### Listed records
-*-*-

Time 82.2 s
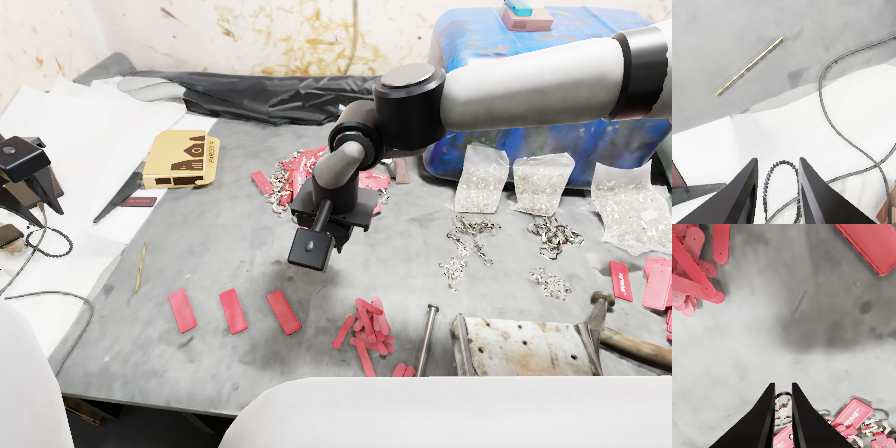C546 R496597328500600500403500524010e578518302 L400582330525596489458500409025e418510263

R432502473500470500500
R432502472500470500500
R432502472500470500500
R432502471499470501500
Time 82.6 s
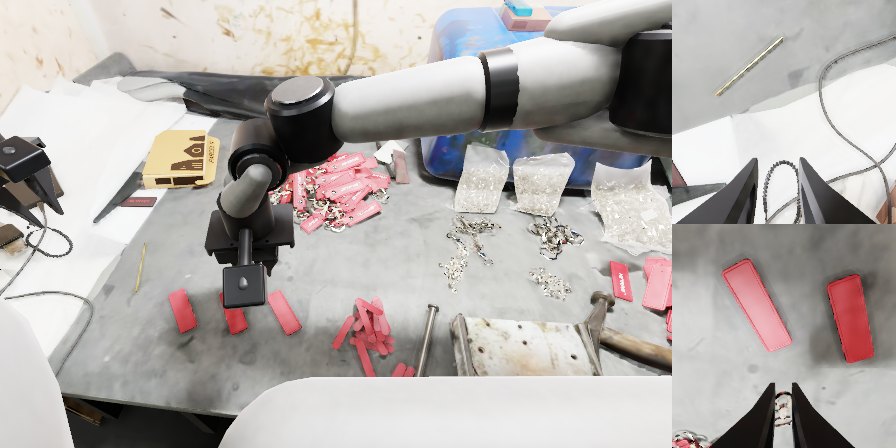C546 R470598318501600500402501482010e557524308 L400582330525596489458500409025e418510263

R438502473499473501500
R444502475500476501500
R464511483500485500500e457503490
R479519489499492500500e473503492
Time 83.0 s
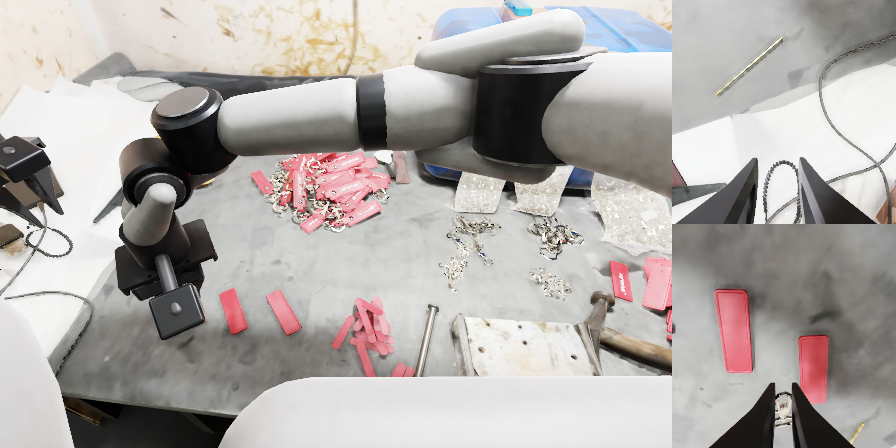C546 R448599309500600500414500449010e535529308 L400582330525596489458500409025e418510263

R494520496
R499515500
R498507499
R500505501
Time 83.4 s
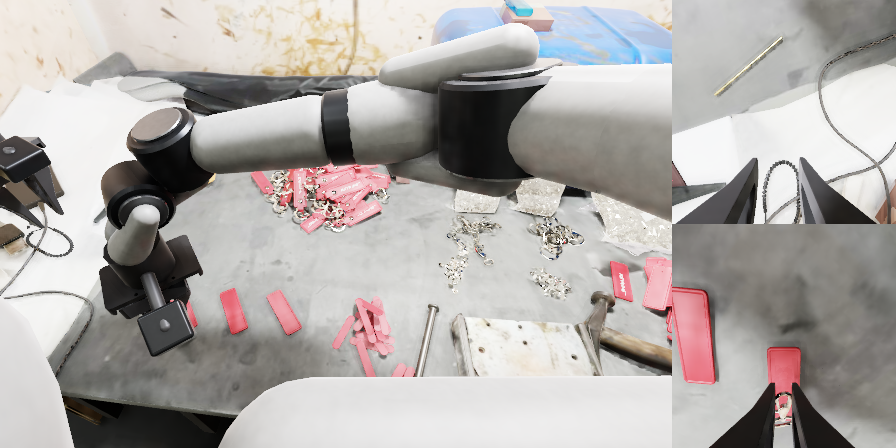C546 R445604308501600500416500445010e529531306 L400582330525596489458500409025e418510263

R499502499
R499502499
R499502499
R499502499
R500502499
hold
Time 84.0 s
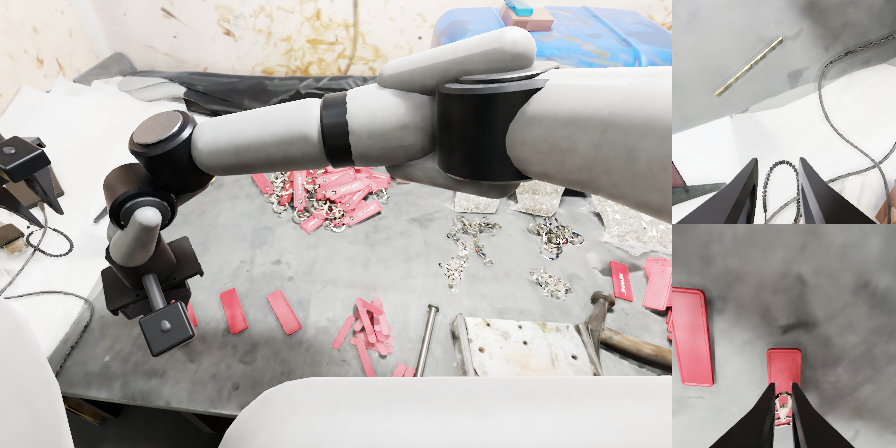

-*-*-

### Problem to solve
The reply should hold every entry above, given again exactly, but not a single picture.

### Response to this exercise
Time 82.2 s
C546 R496597328500600500403500524010e578518302 L400582330525596489458500409025e418510263

R432502473500470500500
R432502472500470500500
R432502472500470500500
R432502471499470501500
Time 82.6 s
C546 R470598318501600500402501482010e557524308 L400582330525596489458500409025e418510263

R438502473499473501500
R444502475500476501500
R464511483500485500500e457503490
R479519489499492500500e473503492
Time 83.0 s
C546 R448599309500600500414500449010e535529308 L400582330525596489458500409025e418510263

R494520496
R499515500
R498507499
R500505501
Time 83.4 s
C546 R445604308501600500416500445010e529531306 L400582330525596489458500409025e418510263

R499502499
R499502499
R499502499
R499502499
R500502499
hold
Time 84.0 s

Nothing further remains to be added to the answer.